Run a case

Tested Clusters

SmartFlow has been tested and verified on various HPC clusters in Europe and China. The following table summarizes the hardware environment and job scheduling systems used during deployment.

HPC Clusters Tested with SmartFlow
Country	Cluster	Partition	Scheduler	Network Interface
Italy	CINECA	Booster	Slurm	ib0
China	BSCC (Beijing Super Cloud Center)	N32EA14P	Slurm	ib0
China	BSCC (Beijing Super Cloud Center)	BSCC-A	Slurm	ib0

Running on a standalone machine

To run a case on a standalone machine, we can use:

python /your/path/SmartFlow/src/smartflow/main.py

It should be noted that the main.py file is located in the /your/path/SmartFlow/src/smartflow/main.py .

You may encounter an error message in your current running folder ../../SmartFlow/examples/train_retau_05200/err file. Please check the error message and fix it with your own settings. Perhaps, you may see some errors about the wandb as we import wandb library. If you see wandb error, please create or login wandb with your own account and add API_key as follows:

import wandb
wandb.login(key="your_api_key")

Running with SLURM on a CPU cluster

To run a case on a CPU cluster, we can use a SLURM script such as:

#!/bin/bash
#SBATCH --time=48:00:00
#SBATCH --nodes=2
#SBATCH --job-name=smartflow
#SBATCH --account=user_account
#SBATCH --qos=qos_name
#SBATCH --ntasks-per-node=32
#SBATCH --cpus-per-task=1
#SBATCH --output=slurm-%j.out
#SBATCH --error=slurm-%j.err

python main.py

The script is submitted with the following command:

sbatch slurm.sh

For this setting, we allocate 2 nodes with 32 tasks per node and 1 CPU per task (for a total of 64 tasks). The job is submitted to the qos_name queue under the user_account account. The job is expected to run for 48 hours. The output and error logs are saved in the slurm-%j.out and slurm-%j.err files, respectively, where %j represents the job ID.

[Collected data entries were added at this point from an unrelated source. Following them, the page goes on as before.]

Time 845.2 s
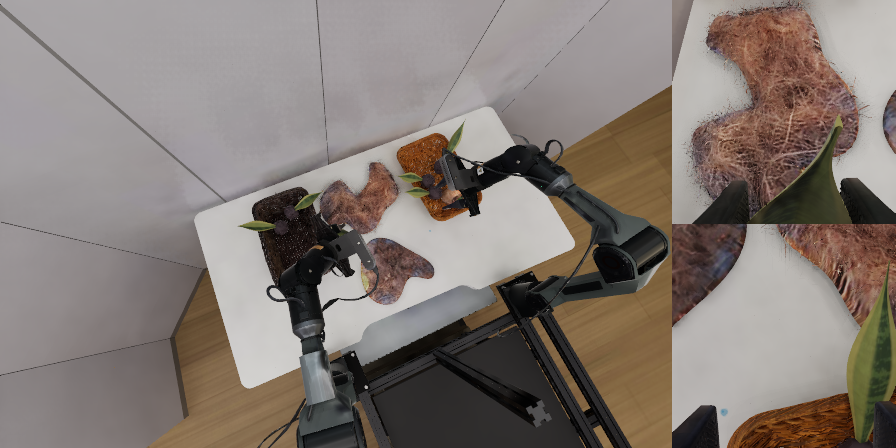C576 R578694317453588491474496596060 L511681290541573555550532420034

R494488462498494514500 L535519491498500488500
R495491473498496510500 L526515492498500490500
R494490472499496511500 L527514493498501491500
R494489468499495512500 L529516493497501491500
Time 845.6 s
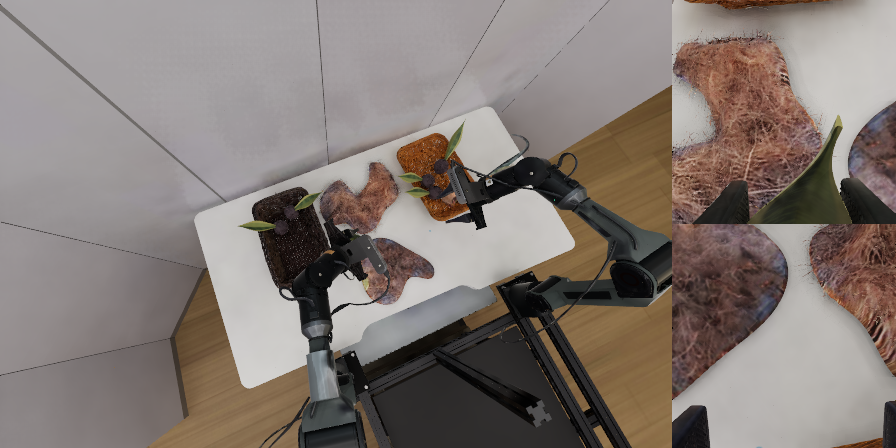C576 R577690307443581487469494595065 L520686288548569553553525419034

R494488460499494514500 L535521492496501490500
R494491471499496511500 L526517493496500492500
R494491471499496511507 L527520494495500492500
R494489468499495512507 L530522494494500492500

Running with SLURM on a GPU-accelerated cluster

To run a case on a GPU-accelerated cluster, we can use a SLURM script such as:

#!/bin/bash
#SBATCH --time=48:00:00
#SBATCH --nodes=2
#SBATCH --job-name=smartflow
#SBATCH --account=user_account
#SBATCH --qos=qos_name
#SBATCH --ntasks-per-node=32
#SBATCH --cpus-per-task=8
#SBATCH --gres=gpu:4
#SBATCH --output=slurm-%j.out
#SBATCH --error=slurm-%j.err

python main.py

For this setting, we allocate 2 nodes with 32 tasks per node and 8 CPUs per task, along with 4 GPUs per node for acceleration. The job is submitted to the qos_name queue under the user_account account. The job is expected to run for 48 hours. The output and error logs are saved in the slurm-%j.out and slurm-%j.err files, respectively, where %j represents the job ID.